Когда мне принесли запись, я снова и снова слушала первую сольную фразу первой скрипки, но была не в силах соединить две ее части. Слушая пьесу до конца, я воспринимала четыре раздельных голоса, представляла четыре раздельных, узких лазерных луча, которые светили в четырех разных направлениях.
Сегодня, почти восемь лет спустя после аварии, я по-прежнему слышу четыре одинаковых, равноправных лазерных луча, четыре одинаковых по интенсивности голоса. Когда же я слушаю оркестр, я слышу двадцать мощных лазерных голосов. Мне чрезвычайно трудно объединить все эти голоса в одно целое, которое придает смысл музыке».

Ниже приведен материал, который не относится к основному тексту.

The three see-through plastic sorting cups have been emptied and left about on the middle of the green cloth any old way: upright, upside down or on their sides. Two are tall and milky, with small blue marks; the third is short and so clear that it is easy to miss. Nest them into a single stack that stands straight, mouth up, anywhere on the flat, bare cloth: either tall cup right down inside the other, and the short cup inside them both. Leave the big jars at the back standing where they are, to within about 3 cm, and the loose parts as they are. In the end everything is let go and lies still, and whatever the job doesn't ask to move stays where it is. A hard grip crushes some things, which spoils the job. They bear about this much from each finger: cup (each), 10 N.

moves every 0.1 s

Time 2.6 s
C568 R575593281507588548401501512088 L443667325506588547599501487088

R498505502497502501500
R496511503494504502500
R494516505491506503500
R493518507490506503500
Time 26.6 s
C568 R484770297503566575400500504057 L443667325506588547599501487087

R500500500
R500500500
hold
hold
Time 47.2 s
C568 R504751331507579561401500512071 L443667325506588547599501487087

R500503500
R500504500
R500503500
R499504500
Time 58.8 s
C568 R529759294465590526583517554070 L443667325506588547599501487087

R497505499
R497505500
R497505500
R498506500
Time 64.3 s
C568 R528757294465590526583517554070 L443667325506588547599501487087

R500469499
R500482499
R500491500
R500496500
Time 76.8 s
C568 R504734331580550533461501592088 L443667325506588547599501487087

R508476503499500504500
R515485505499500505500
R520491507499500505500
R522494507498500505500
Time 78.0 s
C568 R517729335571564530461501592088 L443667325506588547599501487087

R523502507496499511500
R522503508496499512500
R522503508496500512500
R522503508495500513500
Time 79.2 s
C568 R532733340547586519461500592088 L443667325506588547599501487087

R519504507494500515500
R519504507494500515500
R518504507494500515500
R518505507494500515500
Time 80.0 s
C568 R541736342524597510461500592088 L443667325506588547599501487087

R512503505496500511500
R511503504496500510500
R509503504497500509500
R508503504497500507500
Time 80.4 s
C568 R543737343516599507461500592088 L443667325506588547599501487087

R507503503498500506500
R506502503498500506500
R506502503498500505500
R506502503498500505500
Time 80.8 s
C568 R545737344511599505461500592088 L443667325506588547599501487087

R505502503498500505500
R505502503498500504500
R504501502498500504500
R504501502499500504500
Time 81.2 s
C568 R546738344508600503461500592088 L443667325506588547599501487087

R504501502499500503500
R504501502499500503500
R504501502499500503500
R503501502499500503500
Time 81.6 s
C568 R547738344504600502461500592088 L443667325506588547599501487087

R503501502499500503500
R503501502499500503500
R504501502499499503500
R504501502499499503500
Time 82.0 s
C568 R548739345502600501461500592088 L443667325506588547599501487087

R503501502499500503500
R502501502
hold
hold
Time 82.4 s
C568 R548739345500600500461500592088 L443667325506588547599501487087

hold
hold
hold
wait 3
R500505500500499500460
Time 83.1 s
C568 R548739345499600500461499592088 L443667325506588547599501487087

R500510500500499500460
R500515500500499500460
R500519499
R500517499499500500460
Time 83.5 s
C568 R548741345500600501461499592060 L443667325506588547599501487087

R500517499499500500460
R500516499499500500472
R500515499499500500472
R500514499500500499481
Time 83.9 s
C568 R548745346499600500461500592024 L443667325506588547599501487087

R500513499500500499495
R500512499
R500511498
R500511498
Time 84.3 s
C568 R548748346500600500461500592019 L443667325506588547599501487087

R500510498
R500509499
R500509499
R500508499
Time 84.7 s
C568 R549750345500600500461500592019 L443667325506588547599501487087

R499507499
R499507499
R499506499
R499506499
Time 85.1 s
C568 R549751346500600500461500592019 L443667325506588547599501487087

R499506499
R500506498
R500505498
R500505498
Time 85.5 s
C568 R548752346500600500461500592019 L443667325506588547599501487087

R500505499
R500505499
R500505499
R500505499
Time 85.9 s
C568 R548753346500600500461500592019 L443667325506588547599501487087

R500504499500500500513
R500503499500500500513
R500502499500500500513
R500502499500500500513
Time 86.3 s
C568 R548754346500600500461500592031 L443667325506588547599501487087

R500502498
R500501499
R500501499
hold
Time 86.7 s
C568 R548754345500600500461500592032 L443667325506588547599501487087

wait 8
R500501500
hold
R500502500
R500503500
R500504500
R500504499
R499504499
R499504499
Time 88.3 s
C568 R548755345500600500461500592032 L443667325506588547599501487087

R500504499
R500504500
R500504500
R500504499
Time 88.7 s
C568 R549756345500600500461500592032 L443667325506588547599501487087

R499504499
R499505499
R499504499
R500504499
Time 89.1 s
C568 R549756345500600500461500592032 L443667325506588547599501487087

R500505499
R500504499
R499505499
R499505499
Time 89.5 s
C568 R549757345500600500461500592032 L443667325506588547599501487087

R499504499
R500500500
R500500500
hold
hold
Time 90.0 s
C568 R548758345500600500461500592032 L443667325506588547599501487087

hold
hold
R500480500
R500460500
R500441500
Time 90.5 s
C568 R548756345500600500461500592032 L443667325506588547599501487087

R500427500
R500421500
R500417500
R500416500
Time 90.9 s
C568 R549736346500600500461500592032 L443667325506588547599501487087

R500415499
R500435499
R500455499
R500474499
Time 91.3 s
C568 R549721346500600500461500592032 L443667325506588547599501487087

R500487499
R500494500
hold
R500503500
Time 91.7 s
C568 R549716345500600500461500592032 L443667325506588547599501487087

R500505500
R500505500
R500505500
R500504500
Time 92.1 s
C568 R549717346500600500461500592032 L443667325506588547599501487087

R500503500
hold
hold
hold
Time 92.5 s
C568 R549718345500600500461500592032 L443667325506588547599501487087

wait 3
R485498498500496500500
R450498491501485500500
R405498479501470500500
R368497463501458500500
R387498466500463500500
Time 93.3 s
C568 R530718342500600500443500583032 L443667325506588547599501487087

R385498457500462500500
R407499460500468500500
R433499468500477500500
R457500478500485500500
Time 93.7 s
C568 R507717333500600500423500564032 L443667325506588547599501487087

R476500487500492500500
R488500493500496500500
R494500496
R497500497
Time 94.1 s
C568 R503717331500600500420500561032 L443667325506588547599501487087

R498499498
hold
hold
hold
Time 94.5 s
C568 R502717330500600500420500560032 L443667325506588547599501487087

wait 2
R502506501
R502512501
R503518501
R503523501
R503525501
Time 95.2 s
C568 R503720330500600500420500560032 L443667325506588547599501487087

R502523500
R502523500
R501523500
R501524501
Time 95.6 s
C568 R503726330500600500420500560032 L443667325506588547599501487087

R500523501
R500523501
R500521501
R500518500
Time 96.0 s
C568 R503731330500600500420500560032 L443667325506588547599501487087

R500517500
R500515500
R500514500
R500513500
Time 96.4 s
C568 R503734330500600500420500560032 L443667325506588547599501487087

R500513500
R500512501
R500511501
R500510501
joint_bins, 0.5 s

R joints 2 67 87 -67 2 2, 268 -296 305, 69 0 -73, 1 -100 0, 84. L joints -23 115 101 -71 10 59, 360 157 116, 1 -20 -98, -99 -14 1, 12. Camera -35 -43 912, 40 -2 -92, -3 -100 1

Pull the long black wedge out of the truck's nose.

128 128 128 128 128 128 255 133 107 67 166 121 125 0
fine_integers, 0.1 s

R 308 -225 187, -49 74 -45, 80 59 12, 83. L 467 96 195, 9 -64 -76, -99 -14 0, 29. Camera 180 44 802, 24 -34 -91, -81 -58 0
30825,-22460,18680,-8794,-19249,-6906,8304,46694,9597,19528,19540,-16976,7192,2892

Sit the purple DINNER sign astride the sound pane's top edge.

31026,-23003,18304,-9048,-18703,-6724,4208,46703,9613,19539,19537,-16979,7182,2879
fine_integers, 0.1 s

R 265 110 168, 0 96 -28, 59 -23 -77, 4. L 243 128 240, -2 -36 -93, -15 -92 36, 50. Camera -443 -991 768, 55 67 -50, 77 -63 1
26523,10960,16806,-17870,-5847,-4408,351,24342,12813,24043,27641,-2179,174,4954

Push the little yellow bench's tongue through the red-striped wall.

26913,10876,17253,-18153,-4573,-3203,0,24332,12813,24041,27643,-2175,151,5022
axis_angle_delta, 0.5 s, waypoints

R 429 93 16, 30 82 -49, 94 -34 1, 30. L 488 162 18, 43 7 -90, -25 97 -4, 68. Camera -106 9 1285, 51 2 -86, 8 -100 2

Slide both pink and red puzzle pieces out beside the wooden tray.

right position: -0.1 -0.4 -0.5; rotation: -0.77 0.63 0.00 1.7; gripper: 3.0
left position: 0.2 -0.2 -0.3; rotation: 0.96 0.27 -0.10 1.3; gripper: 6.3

В направленном мне письме лечащий врач Рэйчел описал ее «мучительное переживание от прослушивания музыки как совокупности контрапунктных линий. Она была неспособна придать гармонический смысл струнным пассажам. Когда-то прослушивание было линейным, горизонтальным и вертикальным в одно и то же время, теперь же музыка существовала только в одном, горизонтальном, измерении». Первой жалобой, которую предъявила Рэйчел, приехав ко мне, была дисгармония, неспособность объединить в одно целое разные голоса и инструменты.
Но у больной были и проблемы иного рода. После травмы она оглохла на правое ухо. Сначала Рэйчел этого не заметила, но потом задумалась: не сыграла ли глухота какую-то роль в изменении восприятия музыки? Она сразу заметила исчезновение абсолютного слуха, но еще больше расстроилась от утраты чувства высоты звуков и перестала представлять себе тональное пространство. Теперь ей оставалось полагаться лишь на буквальное воспроизведение. «Я могу вспомнить тональность только потому, что помню ощущение при ее напевании. Я сразу вспоминаю высоту тона, стоит мне только начать его петь»
[44].
Рэйчел обнаружила, что если перед ее глазами лежат ноты, то она может, по крайней мере визуально и концептуально, представить себе гармонию, хотя это и не заменяет утраченной способности к живому восприятию, «во всяком случае, не больше чем меню может заменить реальную еду». Но чтение нот помогало «оформить» произведение, не дать ему «расползтись в разные стороны». Игра на фортепьяно вместо простого прослушивания тоже помогала «интегрировать музыкальную информацию. Требование тактильного и интеллектуального понимания стимулировало способность быстро переключать внимание с одного музыкального элемента на другой и, таким образом, складывать их в единую музыкальную пьесу». Но эта «формальная интеграция» была все же слишком ограниченной.
В мозгу существует множество уровней, на которых происходит интеграция восприятия музыки, и, следовательно, множество уровней, на которых способность к такой интеграции может утрачиваться или нарушаться. В какой-то степени у Рэйчел было нарушено восприятие и других звуков. Слуховое пространство ее оказалось расщепленным на дискретные, не связанные между собой элементы: уличные шумы, домашние шумы, звуки, исходившие от животных; каждый из этих звуков мог внезапно выделиться и целиком привлечь к себе внимание, так как переставал вписываться в звуковой фон или ландшафт. Неврологи называют этот феномен симультагнозией, но она чаще бывает зрительной, а не слуховой
[45]. У Рэйчел эта симультагнозия выражалась в том, что ей приходилось строить картину окружавшего ее слухового пространства по кусочкам, шаг за шагом, более осознанно и обдуманно, чем это приходится делать всем нам. При всей парадоксальности это имело и некоторые преимущества, так как Рэйчел начала с особенным вниманием относиться к тем звукам, которых раньше не замечала.